Remission induction therapy
Sixty percent to 80% of adults with ALL usually achieve a complete remission (CR) status following appropriate induction therapy. Appropriate initial treatment, usually consisting of a regimen that includes the combination of vincristine, prednisone, and an anthracycline, with or without asparaginase, results in a CR rate of up to 80%. In patients with Ph1-positive ALL, the remission rate is generally greater than 90% when standard induction regimens are combined with Bcr-abl tyrosine kinase inhibitors. In the largest study published to date of Ph1-positive ALL patients, overall survival (OS) for 1,913 adult ALL patients was 39% at 5 years.

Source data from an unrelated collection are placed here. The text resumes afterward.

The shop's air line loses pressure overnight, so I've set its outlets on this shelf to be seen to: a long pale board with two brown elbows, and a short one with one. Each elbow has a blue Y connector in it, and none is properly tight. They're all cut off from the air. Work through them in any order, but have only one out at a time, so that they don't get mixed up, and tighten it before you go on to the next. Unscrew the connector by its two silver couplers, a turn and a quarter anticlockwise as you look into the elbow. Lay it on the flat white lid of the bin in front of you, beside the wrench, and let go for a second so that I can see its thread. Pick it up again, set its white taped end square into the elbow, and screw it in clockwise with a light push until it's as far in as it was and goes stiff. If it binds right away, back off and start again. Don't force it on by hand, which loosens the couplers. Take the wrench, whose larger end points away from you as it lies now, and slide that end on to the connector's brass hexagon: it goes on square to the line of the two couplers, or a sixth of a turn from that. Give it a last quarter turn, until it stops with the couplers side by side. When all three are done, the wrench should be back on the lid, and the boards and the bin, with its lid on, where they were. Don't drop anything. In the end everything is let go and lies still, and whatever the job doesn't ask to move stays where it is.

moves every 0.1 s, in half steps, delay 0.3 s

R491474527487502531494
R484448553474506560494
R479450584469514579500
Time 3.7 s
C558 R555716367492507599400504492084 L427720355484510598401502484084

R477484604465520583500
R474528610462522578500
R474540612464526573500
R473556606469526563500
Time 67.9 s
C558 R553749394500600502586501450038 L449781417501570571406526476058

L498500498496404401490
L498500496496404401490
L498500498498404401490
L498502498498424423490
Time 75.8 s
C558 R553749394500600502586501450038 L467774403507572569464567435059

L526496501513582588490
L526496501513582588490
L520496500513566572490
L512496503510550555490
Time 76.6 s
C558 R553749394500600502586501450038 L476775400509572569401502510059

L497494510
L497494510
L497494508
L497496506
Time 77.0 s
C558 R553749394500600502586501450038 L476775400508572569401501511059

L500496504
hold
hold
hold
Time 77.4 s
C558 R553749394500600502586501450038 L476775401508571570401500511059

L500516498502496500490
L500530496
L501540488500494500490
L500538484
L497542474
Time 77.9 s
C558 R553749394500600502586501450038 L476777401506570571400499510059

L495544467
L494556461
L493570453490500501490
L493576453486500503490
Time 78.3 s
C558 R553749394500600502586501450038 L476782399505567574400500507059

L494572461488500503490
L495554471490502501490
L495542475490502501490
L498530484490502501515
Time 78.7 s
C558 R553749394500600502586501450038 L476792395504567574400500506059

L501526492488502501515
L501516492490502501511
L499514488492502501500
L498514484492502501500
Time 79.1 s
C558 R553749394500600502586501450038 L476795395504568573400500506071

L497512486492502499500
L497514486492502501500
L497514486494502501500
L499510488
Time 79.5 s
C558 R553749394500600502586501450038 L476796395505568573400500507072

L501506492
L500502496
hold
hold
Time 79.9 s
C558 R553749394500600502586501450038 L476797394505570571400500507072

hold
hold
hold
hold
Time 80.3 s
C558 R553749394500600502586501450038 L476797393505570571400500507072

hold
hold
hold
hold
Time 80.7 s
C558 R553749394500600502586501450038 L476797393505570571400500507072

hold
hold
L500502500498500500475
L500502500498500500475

Patients who experience a relapse after remission usually die within 1 year, even if a second CR is achieved. If there are appropriate available donors and if the patient is younger than 55 years, bone marrow transplantation may be a consideration in the management of this disease. Transplant centers performing five or fewer transplants annually usually have poorer results than larger centers. If allogeneic transplant is considered, transfusions with blood products from a potential donor should be avoided, if possible. [4,5,6,7,8,9,10]
Most current induction regimens for patients with adult ALL include combination chemotherapy with prednisone, vincristine, and an anthracycline. Some regimens, including those used in a Cancer and Leukemia Group B (CALGB) study (CLB-8811), also add other drugs, such as asparaginase or cyclophosphamide. Current multiagent induction regimens result in complete response rates that range from 60% to 90%.[1,4,5,11,12]
Imatinib mesylate is often incorporated into the therapeutic plan for patients with Ph1-positive ALL. Imatinib mesylate, an orally available inhibitor of the BCR-ABL tyrosine kinase, has been shown to have clinical activity as a single agent in Ph1-positive ALL.[13,14][Level of evidence: 3iiiDiv] More commonly, particularly in younger patients, imatinib is incorporated into combination chemotherapy regimens. There are several published single-arm studies in which CR rate and survival are compared with historical controls.